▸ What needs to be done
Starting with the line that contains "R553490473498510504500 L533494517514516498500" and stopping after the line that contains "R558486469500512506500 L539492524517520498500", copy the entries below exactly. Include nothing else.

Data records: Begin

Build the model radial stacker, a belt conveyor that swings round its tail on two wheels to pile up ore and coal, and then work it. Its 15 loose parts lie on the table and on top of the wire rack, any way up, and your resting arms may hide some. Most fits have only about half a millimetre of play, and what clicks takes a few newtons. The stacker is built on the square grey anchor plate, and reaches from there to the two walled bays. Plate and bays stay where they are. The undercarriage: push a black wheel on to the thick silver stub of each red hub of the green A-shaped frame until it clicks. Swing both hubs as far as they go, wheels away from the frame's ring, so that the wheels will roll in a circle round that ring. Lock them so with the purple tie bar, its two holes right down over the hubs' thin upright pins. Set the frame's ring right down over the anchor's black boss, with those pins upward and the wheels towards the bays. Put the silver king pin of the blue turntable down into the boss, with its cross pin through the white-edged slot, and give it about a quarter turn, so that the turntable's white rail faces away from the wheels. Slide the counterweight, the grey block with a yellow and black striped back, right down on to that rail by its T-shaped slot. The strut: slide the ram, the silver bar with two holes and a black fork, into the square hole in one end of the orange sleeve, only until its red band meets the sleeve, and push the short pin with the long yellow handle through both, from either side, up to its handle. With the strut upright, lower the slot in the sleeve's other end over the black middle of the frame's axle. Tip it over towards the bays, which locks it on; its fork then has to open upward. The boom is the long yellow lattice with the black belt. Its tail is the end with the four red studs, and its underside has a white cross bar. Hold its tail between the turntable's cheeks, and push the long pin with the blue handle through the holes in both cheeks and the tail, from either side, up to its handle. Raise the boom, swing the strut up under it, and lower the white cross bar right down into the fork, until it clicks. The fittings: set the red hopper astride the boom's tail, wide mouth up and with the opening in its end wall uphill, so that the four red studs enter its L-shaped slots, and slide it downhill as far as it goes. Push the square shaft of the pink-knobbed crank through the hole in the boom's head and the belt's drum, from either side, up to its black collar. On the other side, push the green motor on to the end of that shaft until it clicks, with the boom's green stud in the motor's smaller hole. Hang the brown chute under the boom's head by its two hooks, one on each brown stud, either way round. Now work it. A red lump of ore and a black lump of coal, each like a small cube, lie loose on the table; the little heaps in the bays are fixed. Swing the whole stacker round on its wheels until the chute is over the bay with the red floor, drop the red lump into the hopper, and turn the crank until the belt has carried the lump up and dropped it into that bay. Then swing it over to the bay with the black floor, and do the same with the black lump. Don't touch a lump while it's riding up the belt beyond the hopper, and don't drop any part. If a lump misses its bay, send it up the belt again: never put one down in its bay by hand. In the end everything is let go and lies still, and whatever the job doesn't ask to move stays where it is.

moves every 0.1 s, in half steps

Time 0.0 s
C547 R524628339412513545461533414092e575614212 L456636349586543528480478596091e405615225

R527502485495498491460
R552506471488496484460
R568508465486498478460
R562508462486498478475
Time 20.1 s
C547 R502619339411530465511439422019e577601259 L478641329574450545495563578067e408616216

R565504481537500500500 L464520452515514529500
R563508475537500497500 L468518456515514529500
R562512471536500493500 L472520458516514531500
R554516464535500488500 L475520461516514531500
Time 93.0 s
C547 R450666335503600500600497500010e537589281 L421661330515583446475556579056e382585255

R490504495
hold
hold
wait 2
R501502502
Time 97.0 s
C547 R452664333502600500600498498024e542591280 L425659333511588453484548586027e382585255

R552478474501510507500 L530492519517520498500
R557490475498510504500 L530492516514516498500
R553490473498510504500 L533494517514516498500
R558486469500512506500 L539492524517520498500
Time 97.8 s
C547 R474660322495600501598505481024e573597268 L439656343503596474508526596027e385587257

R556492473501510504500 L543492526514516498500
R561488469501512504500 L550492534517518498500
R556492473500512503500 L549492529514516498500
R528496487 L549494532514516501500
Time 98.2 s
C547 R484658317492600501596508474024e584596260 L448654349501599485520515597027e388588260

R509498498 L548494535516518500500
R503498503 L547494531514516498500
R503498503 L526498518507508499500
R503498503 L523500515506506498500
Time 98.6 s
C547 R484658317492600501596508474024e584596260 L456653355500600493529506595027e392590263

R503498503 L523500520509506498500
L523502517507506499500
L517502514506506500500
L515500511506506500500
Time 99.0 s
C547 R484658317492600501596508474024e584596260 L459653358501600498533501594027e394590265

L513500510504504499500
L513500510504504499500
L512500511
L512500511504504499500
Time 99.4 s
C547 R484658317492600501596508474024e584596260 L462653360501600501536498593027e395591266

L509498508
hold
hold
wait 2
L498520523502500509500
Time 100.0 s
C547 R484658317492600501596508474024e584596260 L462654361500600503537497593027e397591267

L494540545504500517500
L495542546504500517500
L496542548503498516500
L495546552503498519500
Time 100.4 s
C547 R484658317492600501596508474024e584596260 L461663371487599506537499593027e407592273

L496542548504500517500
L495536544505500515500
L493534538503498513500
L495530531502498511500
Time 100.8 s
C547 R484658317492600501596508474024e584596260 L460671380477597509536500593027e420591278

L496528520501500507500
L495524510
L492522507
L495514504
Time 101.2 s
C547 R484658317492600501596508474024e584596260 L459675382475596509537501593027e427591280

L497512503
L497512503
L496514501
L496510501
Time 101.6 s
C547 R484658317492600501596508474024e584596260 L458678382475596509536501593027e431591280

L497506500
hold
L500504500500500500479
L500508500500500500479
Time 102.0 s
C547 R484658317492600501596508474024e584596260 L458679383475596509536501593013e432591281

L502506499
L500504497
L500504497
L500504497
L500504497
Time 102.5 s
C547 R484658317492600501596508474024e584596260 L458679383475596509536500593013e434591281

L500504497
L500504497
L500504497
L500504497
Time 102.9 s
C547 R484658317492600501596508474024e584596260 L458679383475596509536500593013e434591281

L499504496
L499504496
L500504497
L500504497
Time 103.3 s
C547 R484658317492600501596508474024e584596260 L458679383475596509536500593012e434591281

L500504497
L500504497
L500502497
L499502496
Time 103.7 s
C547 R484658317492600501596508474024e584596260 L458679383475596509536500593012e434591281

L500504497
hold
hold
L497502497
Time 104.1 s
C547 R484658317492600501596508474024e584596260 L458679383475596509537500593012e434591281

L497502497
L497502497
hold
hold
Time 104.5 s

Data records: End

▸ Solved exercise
R553490473498510504500 L533494517514516498500
R558486469500512506500 L539492524517520498500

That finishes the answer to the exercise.